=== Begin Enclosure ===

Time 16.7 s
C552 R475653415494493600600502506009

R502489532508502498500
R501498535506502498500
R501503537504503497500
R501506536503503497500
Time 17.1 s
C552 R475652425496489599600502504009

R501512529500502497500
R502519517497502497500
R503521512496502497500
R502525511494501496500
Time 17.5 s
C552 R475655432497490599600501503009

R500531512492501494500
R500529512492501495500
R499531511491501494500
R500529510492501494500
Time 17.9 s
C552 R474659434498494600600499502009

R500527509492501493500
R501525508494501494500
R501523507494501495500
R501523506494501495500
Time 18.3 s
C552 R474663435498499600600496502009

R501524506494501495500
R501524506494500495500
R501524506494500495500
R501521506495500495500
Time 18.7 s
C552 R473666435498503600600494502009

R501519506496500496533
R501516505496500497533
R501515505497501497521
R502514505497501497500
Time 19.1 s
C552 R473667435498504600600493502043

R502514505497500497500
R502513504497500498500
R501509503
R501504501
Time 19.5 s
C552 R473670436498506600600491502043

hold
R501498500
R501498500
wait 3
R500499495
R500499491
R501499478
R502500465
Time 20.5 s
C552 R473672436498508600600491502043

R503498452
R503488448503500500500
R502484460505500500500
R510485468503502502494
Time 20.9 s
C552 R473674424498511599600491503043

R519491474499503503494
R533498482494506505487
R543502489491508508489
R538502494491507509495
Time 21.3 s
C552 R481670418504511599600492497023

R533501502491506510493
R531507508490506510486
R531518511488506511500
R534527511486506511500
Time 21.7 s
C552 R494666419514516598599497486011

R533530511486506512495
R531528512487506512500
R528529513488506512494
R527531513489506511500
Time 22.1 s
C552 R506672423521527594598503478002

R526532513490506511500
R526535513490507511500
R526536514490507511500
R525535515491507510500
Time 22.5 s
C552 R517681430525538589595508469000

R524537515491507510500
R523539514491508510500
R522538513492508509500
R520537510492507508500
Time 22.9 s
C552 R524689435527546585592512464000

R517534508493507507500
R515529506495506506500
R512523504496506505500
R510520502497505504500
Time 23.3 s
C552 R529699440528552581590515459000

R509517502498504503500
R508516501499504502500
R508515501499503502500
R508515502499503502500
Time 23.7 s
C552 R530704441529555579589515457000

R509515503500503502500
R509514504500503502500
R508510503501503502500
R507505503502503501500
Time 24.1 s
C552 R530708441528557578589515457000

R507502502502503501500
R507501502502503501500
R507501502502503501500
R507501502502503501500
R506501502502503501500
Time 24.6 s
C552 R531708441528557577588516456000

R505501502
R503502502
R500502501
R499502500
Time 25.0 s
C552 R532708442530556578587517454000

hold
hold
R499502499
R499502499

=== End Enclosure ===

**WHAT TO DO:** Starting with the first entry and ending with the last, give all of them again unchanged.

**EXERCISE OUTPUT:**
Time 16.7 s
C552 R475653415494493600600502506009

R502489532508502498500
R501498535506502498500
R501503537504503497500
R501506536503503497500
Time 17.1 s
C552 R475652425496489599600502504009

R501512529500502497500
R502519517497502497500
R503521512496502497500
R502525511494501496500
Time 17.5 s
C552 R475655432497490599600501503009

R500531512492501494500
R500529512492501495500
R499531511491501494500
R500529510492501494500
Time 17.9 s
C552 R474659434498494600600499502009

R500527509492501493500
R501525508494501494500
R501523507494501495500
R501523506494501495500
Time 18.3 s
C552 R474663435498499600600496502009

R501524506494501495500
R501524506494500495500
R501524506494500495500
R501521506495500495500
Time 18.7 s
C552 R473666435498503600600494502009

R501519506496500496533
R501516505496500497533
R501515505497501497521
R502514505497501497500
Time 19.1 s
C552 R473667435498504600600493502043

R502514505497500497500
R502513504497500498500
R501509503
R501504501
Time 19.5 s
C552 R473670436498506600600491502043

hold
R501498500
R501498500
wait 3
R500499495
R500499491
R501499478
R502500465
Time 20.5 s
C552 R473672436498508600600491502043

R503498452
R503488448503500500500
R502484460505500500500
R510485468503502502494
Time 20.9 s
C552 R473674424498511599600491503043

R519491474499503503494
R533498482494506505487
R543502489491508508489
R538502494491507509495
Time 21.3 s
C552 R481670418504511599600492497023

R533501502491506510493
R531507508490506510486
R531518511488506511500
R534527511486506511500
Time 21.7 s
C552 R494666419514516598599497486011

R533530511486506512495
R531528512487506512500
R528529513488506512494
R527531513489506511500
Time 22.1 s
C552 R506672423521527594598503478002

R526532513490506511500
R526535513490507511500
R526536514490507511500
R525535515491507510500
Time 22.5 s
C552 R517681430525538589595508469000

R524537515491507510500
R523539514491508510500
R522538513492508509500
R520537510492507508500
Time 22.9 s
C552 R524689435527546585592512464000

R517534508493507507500
R515529506495506506500
R512523504496506505500
R510520502497505504500
Time 23.3 s
C552 R529699440528552581590515459000

R509517502498504503500
R508516501499504502500
R508515501499503502500
R508515502499503502500
Time 23.7 s
C552 R530704441529555579589515457000

R509515503500503502500
R509514504500503502500
R508510503501503502500
R507505503502503501500
Time 24.1 s
C552 R530708441528557578589515457000

R507502502502503501500
R507501502502503501500
R507501502502503501500
R507501502502503501500
R506501502502503501500
Time 24.6 s
C552 R531708441528557577588516456000

R505501502
R503502502
R500502501
R499502500
Time 25.0 s
C552 R532708442530556578587517454000

hold
hold
R499502499
R499502499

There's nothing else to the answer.